Reputation: 8012
I have a template function:
template<typename T>
void foo(T const & t);
And some specialisations of that function:
template<> void foo<int>(int const & t) {
cout << t << endl;
}
template<> void foo<const char *>(const char * const & t) {
cout << t << endl;
}
And some ways I want to call that function:
foo(3);
foo("Hello, world.");
But I can't figure out how to formulate the template so that template type deduction gets literals of both int
and const char *
right. If I do the above, then I get undefined reference to void foo<char [14]>(char const [14] &)

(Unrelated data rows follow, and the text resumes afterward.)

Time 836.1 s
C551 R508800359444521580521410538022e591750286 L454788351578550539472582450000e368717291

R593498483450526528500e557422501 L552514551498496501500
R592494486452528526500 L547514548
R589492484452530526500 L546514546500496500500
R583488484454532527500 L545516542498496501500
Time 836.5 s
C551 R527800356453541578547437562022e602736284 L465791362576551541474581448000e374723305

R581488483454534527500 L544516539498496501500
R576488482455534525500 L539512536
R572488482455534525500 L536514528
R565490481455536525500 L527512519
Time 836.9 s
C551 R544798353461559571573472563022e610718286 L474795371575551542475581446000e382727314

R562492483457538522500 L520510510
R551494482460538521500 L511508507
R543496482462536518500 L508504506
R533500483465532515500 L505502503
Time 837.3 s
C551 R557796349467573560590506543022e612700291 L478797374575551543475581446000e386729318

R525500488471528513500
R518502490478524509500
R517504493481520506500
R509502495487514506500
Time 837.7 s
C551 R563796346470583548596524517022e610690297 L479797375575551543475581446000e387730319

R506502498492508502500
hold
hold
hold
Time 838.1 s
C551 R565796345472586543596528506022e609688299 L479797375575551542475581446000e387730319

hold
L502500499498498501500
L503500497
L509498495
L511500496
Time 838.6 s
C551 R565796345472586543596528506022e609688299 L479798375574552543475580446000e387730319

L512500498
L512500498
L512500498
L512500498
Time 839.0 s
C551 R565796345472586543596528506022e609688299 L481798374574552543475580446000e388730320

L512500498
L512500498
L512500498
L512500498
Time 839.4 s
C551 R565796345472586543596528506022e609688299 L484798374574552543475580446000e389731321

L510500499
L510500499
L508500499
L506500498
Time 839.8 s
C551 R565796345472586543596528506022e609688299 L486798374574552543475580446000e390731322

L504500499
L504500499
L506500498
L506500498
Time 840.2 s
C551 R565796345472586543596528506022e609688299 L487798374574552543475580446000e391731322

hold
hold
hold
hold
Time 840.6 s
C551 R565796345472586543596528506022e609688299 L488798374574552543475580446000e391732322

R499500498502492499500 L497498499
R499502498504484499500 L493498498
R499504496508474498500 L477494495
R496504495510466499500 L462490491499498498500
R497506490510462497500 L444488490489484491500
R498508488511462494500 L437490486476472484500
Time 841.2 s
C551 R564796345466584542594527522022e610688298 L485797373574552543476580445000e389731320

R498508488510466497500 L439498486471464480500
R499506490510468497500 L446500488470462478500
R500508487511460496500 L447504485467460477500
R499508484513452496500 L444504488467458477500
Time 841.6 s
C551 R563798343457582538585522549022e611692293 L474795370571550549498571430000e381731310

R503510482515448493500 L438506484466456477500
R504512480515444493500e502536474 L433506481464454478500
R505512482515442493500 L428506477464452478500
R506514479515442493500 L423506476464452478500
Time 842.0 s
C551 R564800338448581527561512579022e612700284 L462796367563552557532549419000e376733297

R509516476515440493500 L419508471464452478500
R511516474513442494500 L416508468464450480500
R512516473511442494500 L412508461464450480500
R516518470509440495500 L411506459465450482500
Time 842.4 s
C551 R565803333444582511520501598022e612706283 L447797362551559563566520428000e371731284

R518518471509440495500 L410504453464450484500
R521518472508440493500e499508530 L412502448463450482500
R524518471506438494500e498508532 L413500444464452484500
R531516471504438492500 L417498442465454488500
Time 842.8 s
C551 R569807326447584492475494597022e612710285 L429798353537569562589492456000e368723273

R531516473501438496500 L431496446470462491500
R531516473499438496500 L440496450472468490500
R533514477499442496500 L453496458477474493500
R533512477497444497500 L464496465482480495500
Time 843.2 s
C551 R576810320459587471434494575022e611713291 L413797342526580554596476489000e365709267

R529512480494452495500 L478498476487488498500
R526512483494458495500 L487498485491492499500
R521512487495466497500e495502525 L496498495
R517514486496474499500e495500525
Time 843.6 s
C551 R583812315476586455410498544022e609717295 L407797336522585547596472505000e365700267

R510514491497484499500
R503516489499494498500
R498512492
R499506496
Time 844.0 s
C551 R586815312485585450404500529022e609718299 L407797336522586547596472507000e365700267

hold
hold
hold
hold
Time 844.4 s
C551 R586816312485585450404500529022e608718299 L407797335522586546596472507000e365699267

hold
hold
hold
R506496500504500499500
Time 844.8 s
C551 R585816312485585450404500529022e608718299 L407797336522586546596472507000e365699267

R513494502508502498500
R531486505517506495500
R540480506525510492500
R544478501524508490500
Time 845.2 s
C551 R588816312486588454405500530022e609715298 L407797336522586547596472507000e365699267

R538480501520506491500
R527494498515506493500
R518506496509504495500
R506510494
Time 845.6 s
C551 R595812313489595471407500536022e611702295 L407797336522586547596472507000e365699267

. I tried recasting the template like this:
template<typename T>
void foo(T t);
template<> void foo<int>(int t) { ... }
template<> void foo<const char *>(const char * t) { ... }
which works, but of course now I get call-by-value semantics, requiring any class types that I use as the template parameter to have a copy constructor.
Is there no way to write a pass-by-reference template function with a const char *
specialisation that works?
Upvotes: 0
Views: 233
Reputation: 303890
This:
foo("Hello, world.");
Doesn't call foo<const char*>
. It calls foo<char[14]>
, since foo
takes a T const&
. Your specialization isn't called since it isn't the same type as the template.
That said, just don't specialize. Overload:
template<typename T>
void foo(T const& );
void foo(int const& );
void foo(char const* );
It's way easier to reason about and is more likely to do what you actually want.